In 2005, Japanese lifestyles where already diverse if still much less than in the US and Europe. Compared to the 65 clusters of the UK and the 45 of Holland, we created 32 clusters in Japan focussing mostly on urban areas. In 10 years, Japan has catched up with most European countries, if not yet with the US and the UK. We now use 36 clusters in Japan and can segment further with other tools.
The most obvious differenciation has been between the big cities and the countryside. In 2006, for the first time, the Tokyo, Osaka and Nagoya areas represented half the population of the country. Since growth in these cities as well as in a few secondary cities such a Fukuoka, Sendai and Sapporo has accelerated while the countryside is now contracting.
The evolution of Japan over the last 10 years has followed that of The UK and France where growth concentrated in London and Paris to the detriment of the countryside. Japan is a complex country with many cities of different size and it could therefore have followed the example of the US and Germany where growth is more balanced among a large number of cities without one taking a clear lead. It did not. Looking at clusters, the contrast between Tokyo and Osaka is now extreme. The richest clusters which did not exist 10 years ago are now almost exclusively concentrated in Tokyo.
Conversely, the emptying of the countryside and of small cities is accelerating. The two main factors: lower incomes and aging being the main engine of this decline. This pattern is mostly visible in the hollowing out of small cities where city centers have been decimated by suburban shopping malls. The contrast between cities where the center has survived and those where it has not is extreme and is clearly visible through its impact on income.

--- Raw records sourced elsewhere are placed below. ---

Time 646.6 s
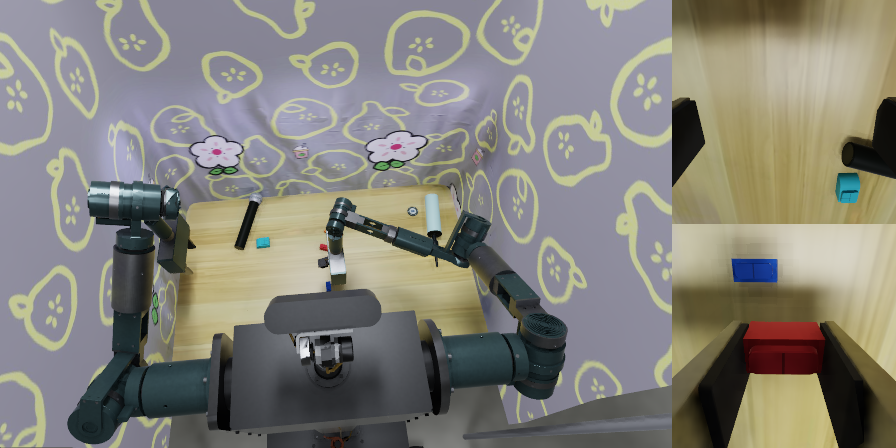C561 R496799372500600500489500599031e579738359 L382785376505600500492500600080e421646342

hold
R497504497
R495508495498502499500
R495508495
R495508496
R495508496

Likewise, in the countryside, the income decline has been relentless over 10 years but it is mostly due to aging and the impact has therefore been less severe. Still, the avarage age in many areas is now over 65 and should therefore be of extreme concern to the government. The merger of villages has dampened the effect of the closure of facilities and ironed out the statistics but eventually the “trick” will stop working when there is only 2 or 3 hospitals left in Tottori or Akita and the avarage population of the whole prefecture approaches retirement age!

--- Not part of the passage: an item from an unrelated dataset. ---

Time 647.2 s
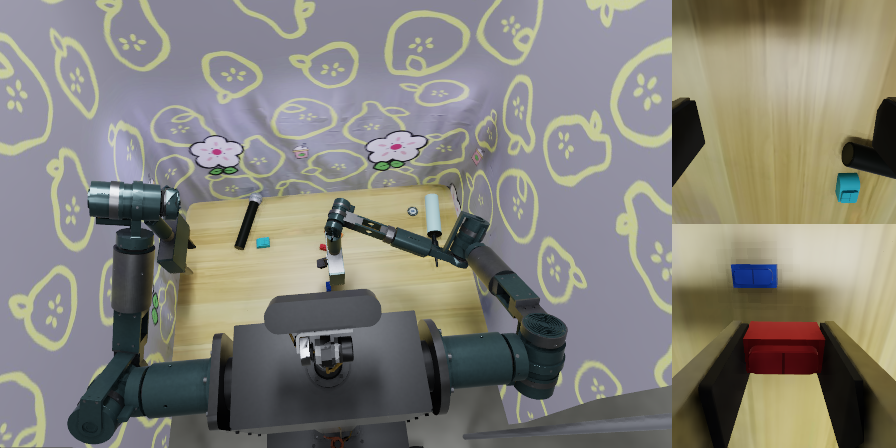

The income in the large suburbs of Japan has also declined although less severely than in the countryside. The contrast between the social groups is less severe than in the downtown urban areas but very visible nevertheless.
The Japanese suburbs have grown as onion rings around the old dense city centers after the second world war, following the road and rail networks and were therefore, from the beginning segmented by age, or year of development. This structure has now cristalised with many areas where everybody belong to the same age group. This is especially true for council flats and “my home” housing developments.
The consequence is that after 20 years, schools are empty and inexistant nursing homes in high demand.
We have also seen the growth of the suburbs stop with very few localised exeptions and a trend of retired people going back to live in mansions closer to the city centers. This has been one of the trends behind the explosion of high rise apartments in downtown areas of Tokyo and Osaka.
There will be a new census in 2015 and we should therefore see the confirmation of these patterns over time. When the results of this census are published by the end of 2017, we will have moved to our new, more precise household segmentation system. Japan will then have a very precise view of its population and the challenges it is facing but it will still need to find appropriate answers.